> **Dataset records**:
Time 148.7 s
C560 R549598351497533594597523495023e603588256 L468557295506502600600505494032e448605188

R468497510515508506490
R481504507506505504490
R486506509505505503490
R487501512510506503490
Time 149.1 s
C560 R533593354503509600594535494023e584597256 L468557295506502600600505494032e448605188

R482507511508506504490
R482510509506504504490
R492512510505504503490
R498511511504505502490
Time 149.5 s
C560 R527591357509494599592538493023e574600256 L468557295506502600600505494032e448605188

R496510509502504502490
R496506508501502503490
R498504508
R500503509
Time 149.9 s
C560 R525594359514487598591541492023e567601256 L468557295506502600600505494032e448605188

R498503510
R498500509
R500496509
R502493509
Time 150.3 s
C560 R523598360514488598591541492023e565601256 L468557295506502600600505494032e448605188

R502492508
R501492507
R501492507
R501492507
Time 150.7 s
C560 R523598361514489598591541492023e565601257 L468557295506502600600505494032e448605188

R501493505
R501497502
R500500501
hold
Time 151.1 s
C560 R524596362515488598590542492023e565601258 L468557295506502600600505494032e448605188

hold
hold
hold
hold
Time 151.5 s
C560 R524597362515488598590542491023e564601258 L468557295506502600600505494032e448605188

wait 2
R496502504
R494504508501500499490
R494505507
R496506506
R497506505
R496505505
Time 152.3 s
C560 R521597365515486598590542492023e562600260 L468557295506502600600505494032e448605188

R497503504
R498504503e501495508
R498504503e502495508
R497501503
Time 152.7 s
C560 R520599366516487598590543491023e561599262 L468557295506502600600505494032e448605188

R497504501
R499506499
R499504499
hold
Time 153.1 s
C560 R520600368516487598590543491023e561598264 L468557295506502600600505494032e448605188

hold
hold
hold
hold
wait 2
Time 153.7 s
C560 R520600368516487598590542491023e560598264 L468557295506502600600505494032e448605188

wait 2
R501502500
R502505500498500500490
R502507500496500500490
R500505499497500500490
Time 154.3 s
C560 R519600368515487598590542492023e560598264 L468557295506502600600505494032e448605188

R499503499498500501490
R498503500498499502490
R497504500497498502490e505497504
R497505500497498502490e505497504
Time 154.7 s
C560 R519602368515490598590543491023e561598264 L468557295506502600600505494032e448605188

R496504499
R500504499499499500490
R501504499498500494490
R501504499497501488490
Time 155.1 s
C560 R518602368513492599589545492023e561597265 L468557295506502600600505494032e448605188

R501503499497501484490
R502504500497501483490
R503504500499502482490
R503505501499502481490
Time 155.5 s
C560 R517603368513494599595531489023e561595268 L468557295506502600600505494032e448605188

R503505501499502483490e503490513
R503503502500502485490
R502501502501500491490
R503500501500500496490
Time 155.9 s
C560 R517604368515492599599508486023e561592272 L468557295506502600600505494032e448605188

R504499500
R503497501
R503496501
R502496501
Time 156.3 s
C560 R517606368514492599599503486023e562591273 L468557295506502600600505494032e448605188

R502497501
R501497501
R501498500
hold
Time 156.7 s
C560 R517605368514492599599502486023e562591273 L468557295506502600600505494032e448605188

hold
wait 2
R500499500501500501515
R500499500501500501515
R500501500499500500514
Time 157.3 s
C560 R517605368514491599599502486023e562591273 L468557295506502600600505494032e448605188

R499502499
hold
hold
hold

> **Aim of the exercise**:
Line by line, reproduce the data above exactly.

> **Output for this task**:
Time 148.7 s
C560 R549598351497533594597523495023e603588256 L468557295506502600600505494032e448605188

R468497510515508506490
R481504507506505504490
R486506509505505503490
R487501512510506503490
Time 149.1 s
C560 R533593354503509600594535494023e584597256 L468557295506502600600505494032e448605188

R482507511508506504490
R482510509506504504490
R492512510505504503490
R498511511504505502490
Time 149.5 s
C560 R527591357509494599592538493023e574600256 L468557295506502600600505494032e448605188

R496510509502504502490
R496506508501502503490
R498504508
R500503509
Time 149.9 s
C560 R525594359514487598591541492023e567601256 L468557295506502600600505494032e448605188

R498503510
R498500509
R500496509
R502493509
Time 150.3 s
C560 R523598360514488598591541492023e565601256 L468557295506502600600505494032e448605188

R502492508
R501492507
R501492507
R501492507
Time 150.7 s
C560 R523598361514489598591541492023e565601257 L468557295506502600600505494032e448605188

R501493505
R501497502
R500500501
hold
Time 151.1 s
C560 R524596362515488598590542492023e565601258 L468557295506502600600505494032e448605188

hold
hold
hold
hold
Time 151.5 s
C560 R524597362515488598590542491023e564601258 L468557295506502600600505494032e448605188

wait 2
R496502504
R494504508501500499490
R494505507
R496506506
R497506505
R496505505
Time 152.3 s
C560 R521597365515486598590542492023e562600260 L468557295506502600600505494032e448605188

R497503504
R498504503e501495508
R498504503e502495508
R497501503
Time 152.7 s
C560 R520599366516487598590543491023e561599262 L468557295506502600600505494032e448605188

R497504501
R499506499
R499504499
hold
Time 153.1 s
C560 R520600368516487598590543491023e561598264 L468557295506502600600505494032e448605188

hold
hold
hold
hold
wait 2
Time 153.7 s
C560 R520600368516487598590542491023e560598264 L468557295506502600600505494032e448605188

wait 2
R501502500
R502505500498500500490
R502507500496500500490
R500505499497500500490
Time 154.3 s
C560 R519600368515487598590542492023e560598264 L468557295506502600600505494032e448605188

R499503499498500501490
R498503500498499502490
R497504500497498502490e505497504
R497505500497498502490e505497504
Time 154.7 s
C560 R519602368515490598590543491023e561598264 L468557295506502600600505494032e448605188

R496504499
R500504499499499500490
R501504499498500494490
R501504499497501488490
Time 155.1 s
C560 R518602368513492599589545492023e561597265 L468557295506502600600505494032e448605188

R501503499497501484490
R502504500497501483490
R503504500499502482490
R503505501499502481490
Time 155.5 s
C560 R517603368513494599595531489023e561595268 L468557295506502600600505494032e448605188

R503505501499502483490e503490513
R503503502500502485490
R502501502501500491490
R503500501500500496490
Time 155.9 s
C560 R517604368515492599599508486023e561592272 L468557295506502600600505494032e448605188

R504499500
R503497501
R503496501
R502496501
Time 156.3 s
C560 R517606368514492599599503486023e562591273 L468557295506502600600505494032e448605188

R502497501
R501497501
R501498500
hold
Time 156.7 s
C560 R517605368514492599599502486023e562591273 L468557295506502600600505494032e448605188

hold
wait 2
R500499500501500501515
R500499500501500501515
R500501500499500500514
Time 157.3 s
C560 R517605368514491599599502486023e562591273 L468557295506502600600505494032e448605188

R499502499
hold
hold
hold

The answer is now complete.